In the mid-19th century, a group of local businessmen decided to form a company, to be known as the "Market Rasen Corn Exchange and Market Company", to finance and commission a corn exchange for the town. After some debate, they selected a site on the north side of Queen Street

The building was designed by Henry Goddard in the Italianate style, built in ashlar stone and was completed in July 1854. The design involved a symmetrical main frontage of three bays facing onto Queen Street. The ground floor was rusticated and each of the bays was flanked by pilasters. The central bay featured a round headed doorway with a keystone decorated with a carved wheatsheaf, while the outer bays featured round headed windows with keystones. The first floor was fenestrated with sash windows; the central window was surmounted by a triangular pediment supported by corbels, while the outer windows were surmounted by cornices which were also supported by corbels. At roof level, there was a modillioned cornice.

A rival faction, who had dissented over the location chosen, commissioned an alternative hall designed by Bellamy and Hardy on the corner of the Market Place and the High Street. The Market Place building opened in September 1854, but almost immediately got into financial difficulty. After a merger of the two operations in 1856, the Queen Street building became the sole corn exchange in the town. (Note: The rival building in the Market Place featured a corner portico flanked by Doric order columns supporting an entablature, and Venetian windows on two sides of the building. It went on to become a market for the sale of dairy products as well as the local town hall; it was converted for use as a cinema showing silent films in 1914, but after becoming dilapidated, was demolished in 1960.)

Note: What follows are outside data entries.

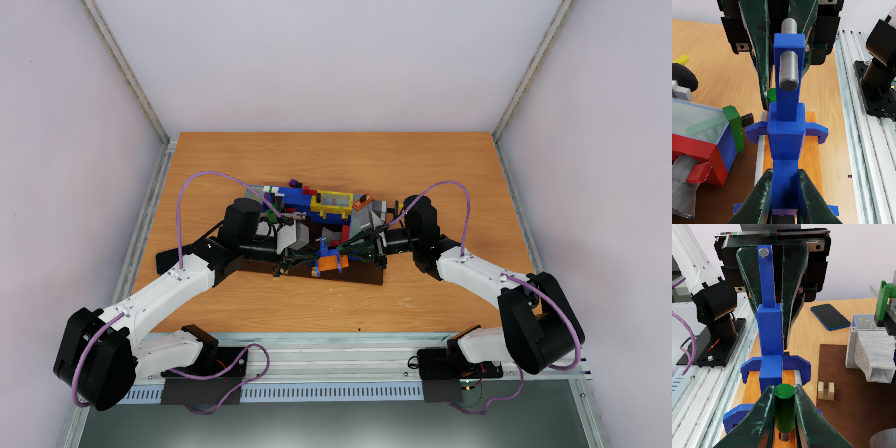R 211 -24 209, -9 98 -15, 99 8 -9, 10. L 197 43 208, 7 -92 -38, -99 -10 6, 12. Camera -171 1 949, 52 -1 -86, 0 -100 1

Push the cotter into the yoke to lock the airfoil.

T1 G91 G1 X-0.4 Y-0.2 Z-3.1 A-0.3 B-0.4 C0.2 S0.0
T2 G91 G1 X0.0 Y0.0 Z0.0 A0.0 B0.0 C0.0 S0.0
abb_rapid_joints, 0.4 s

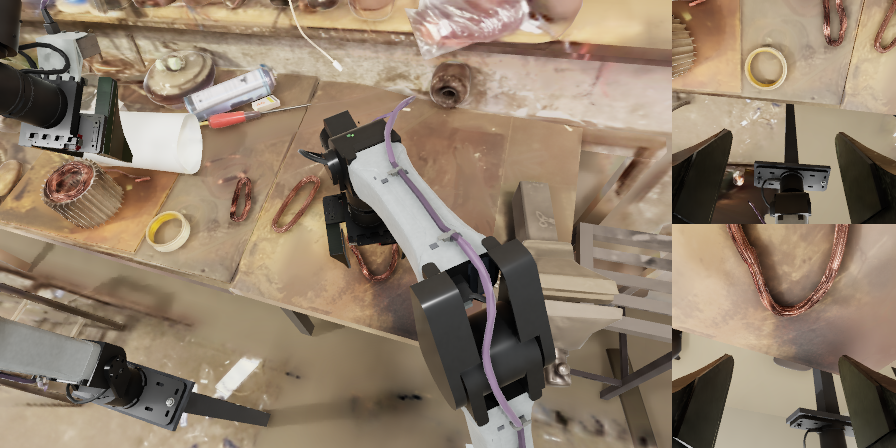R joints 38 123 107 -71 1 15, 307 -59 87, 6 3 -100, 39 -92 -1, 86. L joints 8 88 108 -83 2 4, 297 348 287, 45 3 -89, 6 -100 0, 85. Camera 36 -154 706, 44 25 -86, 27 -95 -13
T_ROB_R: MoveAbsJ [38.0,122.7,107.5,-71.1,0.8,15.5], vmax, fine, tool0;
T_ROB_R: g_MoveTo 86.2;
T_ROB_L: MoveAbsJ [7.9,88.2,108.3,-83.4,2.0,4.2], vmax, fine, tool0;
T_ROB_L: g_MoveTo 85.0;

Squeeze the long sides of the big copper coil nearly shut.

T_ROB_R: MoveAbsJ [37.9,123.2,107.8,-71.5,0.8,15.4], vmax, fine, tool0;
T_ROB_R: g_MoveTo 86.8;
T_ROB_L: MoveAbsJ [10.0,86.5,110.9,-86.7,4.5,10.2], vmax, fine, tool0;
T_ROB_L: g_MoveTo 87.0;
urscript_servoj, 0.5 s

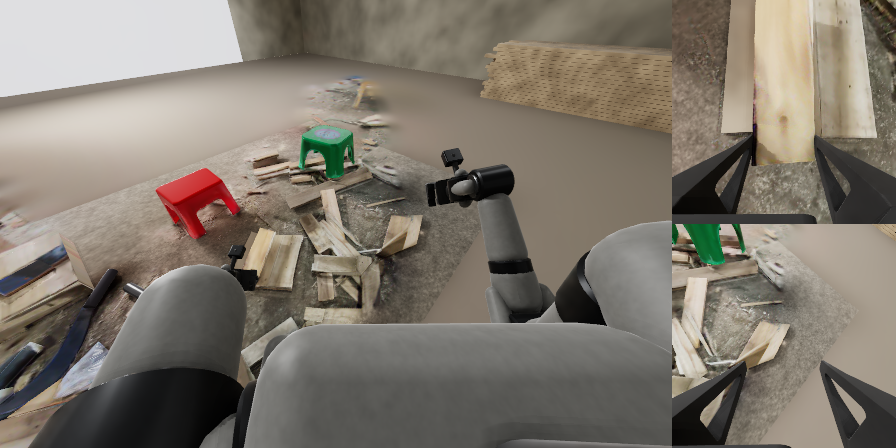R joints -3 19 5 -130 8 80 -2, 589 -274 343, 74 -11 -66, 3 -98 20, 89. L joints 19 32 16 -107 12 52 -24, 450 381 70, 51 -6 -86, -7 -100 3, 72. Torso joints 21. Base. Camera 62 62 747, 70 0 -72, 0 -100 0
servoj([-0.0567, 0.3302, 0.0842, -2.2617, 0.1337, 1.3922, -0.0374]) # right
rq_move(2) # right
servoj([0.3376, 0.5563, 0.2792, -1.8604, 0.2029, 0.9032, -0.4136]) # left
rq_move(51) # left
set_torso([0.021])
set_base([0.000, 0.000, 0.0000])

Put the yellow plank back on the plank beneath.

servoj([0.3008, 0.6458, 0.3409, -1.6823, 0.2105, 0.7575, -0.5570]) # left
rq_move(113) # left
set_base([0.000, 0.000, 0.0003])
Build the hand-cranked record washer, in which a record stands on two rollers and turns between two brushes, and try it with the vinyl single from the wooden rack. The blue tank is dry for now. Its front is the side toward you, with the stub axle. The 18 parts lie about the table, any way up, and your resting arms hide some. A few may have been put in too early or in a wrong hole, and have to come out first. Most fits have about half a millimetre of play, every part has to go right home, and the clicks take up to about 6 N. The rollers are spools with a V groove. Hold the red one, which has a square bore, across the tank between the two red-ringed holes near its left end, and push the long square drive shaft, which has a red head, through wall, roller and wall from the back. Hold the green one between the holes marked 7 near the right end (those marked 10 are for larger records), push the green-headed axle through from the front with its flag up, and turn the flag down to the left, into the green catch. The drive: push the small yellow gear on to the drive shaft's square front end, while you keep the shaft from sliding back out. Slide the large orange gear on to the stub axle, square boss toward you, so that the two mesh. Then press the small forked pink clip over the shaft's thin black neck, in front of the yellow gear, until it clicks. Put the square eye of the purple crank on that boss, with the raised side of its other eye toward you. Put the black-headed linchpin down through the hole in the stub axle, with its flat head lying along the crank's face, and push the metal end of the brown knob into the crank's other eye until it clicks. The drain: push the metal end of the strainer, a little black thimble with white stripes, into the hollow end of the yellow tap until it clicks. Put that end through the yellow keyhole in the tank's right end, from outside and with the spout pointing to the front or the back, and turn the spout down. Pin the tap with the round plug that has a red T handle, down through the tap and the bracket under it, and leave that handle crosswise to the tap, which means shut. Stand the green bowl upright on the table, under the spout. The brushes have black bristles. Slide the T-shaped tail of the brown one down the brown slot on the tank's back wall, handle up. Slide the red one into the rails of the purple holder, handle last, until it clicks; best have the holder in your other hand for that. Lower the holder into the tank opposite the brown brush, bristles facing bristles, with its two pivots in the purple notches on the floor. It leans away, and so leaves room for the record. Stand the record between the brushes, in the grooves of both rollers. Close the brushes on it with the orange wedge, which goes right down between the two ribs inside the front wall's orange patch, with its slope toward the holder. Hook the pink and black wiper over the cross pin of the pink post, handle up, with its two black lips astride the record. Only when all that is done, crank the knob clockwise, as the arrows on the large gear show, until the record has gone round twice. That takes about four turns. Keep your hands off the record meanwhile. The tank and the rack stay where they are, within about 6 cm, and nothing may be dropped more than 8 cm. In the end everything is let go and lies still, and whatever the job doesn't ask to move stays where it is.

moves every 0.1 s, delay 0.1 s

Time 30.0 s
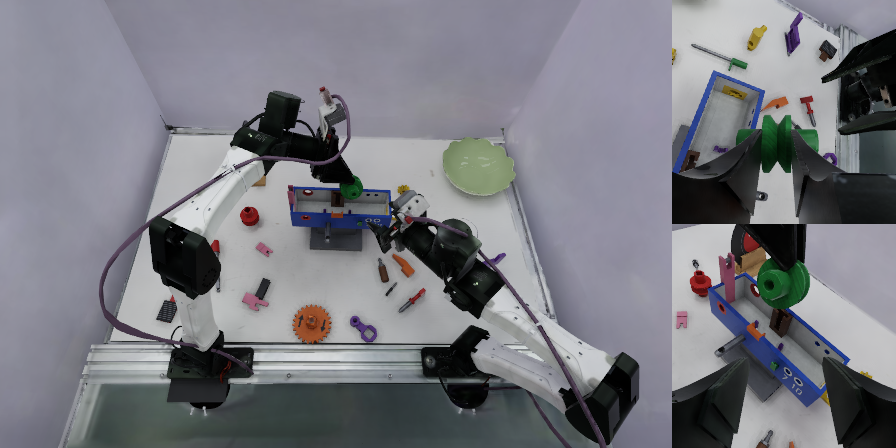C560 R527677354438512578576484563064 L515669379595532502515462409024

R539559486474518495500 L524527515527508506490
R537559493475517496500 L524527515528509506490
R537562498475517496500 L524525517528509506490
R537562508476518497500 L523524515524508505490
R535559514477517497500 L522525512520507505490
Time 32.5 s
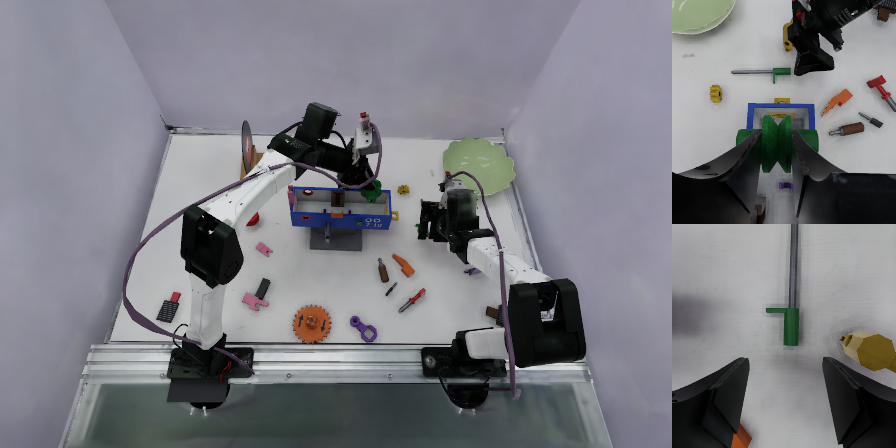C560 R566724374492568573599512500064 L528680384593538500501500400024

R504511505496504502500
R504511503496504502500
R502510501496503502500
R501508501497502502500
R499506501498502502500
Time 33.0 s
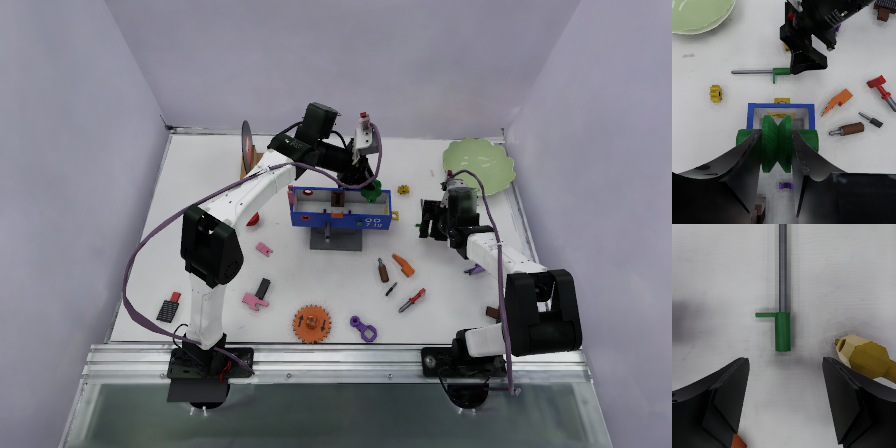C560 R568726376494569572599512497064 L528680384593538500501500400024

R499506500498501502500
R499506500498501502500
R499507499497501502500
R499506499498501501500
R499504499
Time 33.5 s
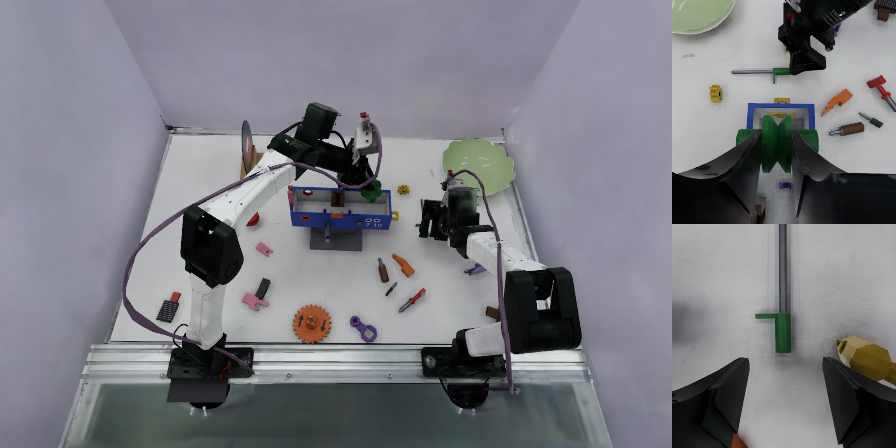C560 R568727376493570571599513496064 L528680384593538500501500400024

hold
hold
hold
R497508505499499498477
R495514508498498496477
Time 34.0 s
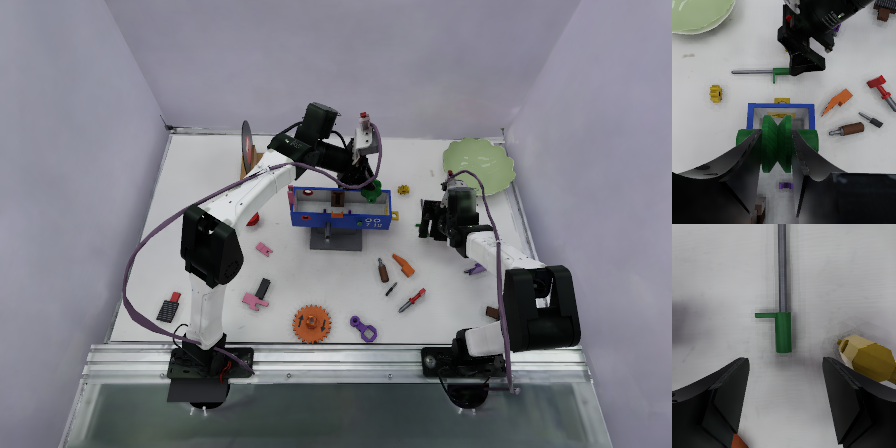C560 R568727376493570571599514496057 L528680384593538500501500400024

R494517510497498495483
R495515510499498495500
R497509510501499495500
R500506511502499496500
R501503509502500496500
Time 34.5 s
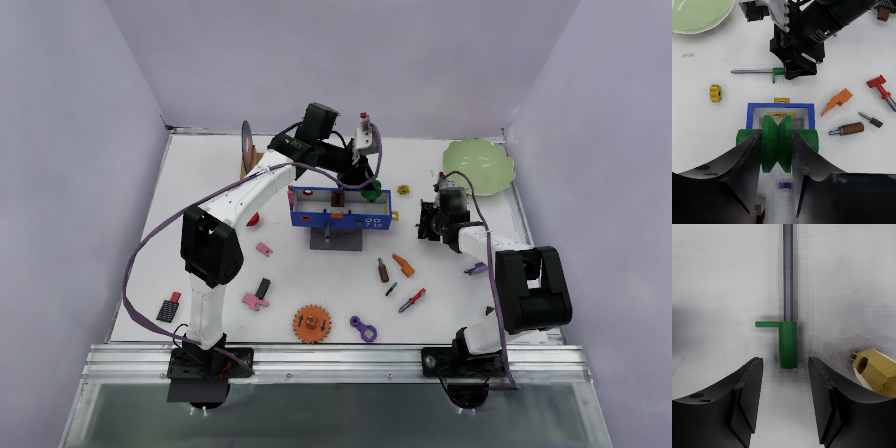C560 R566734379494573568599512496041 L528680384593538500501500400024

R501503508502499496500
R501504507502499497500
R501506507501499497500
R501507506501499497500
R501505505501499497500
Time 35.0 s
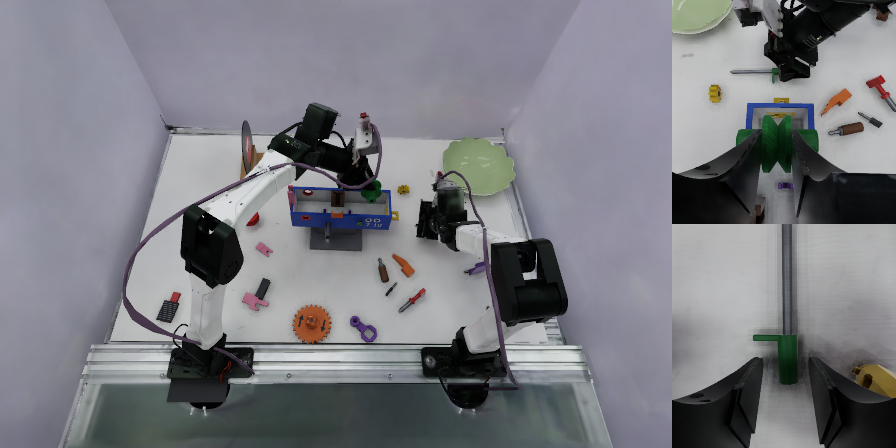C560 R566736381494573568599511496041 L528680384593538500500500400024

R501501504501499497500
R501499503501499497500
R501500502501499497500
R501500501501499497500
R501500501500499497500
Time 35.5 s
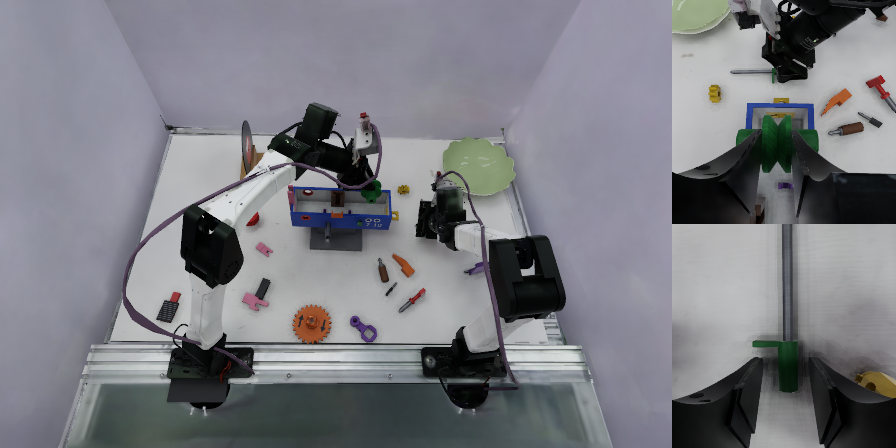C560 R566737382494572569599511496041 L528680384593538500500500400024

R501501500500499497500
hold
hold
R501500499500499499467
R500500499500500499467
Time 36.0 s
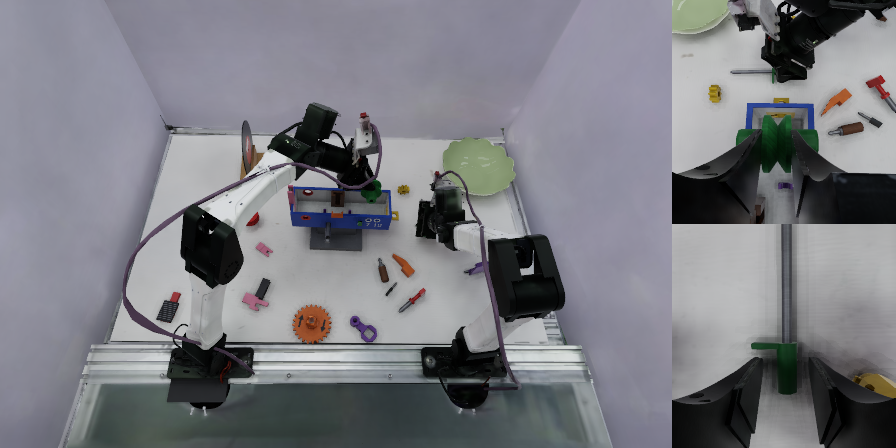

The use of the Queen Street building as a corn exchange declined significantly in the wake of the Great Depression of British Agriculture in the late 19th century. Instead, it became a public events venue hosting balls, concerts and public meetings. It also became the meeting place of the local masonic lodge, "Bayons Lodge".

In May 1945, a dance was arranged in the building to celebrate Victory in Europe Day, in the latter stages of the Second World War. After the war and, into the 21st century, regular auctions of agricultural goods were held in the corn exchange sale room. An extensive programme of refurbishment works was completed in 2008, and the building subsequently became the offices of a firm of chartered surveyors, Perkins, George Mawer & Co.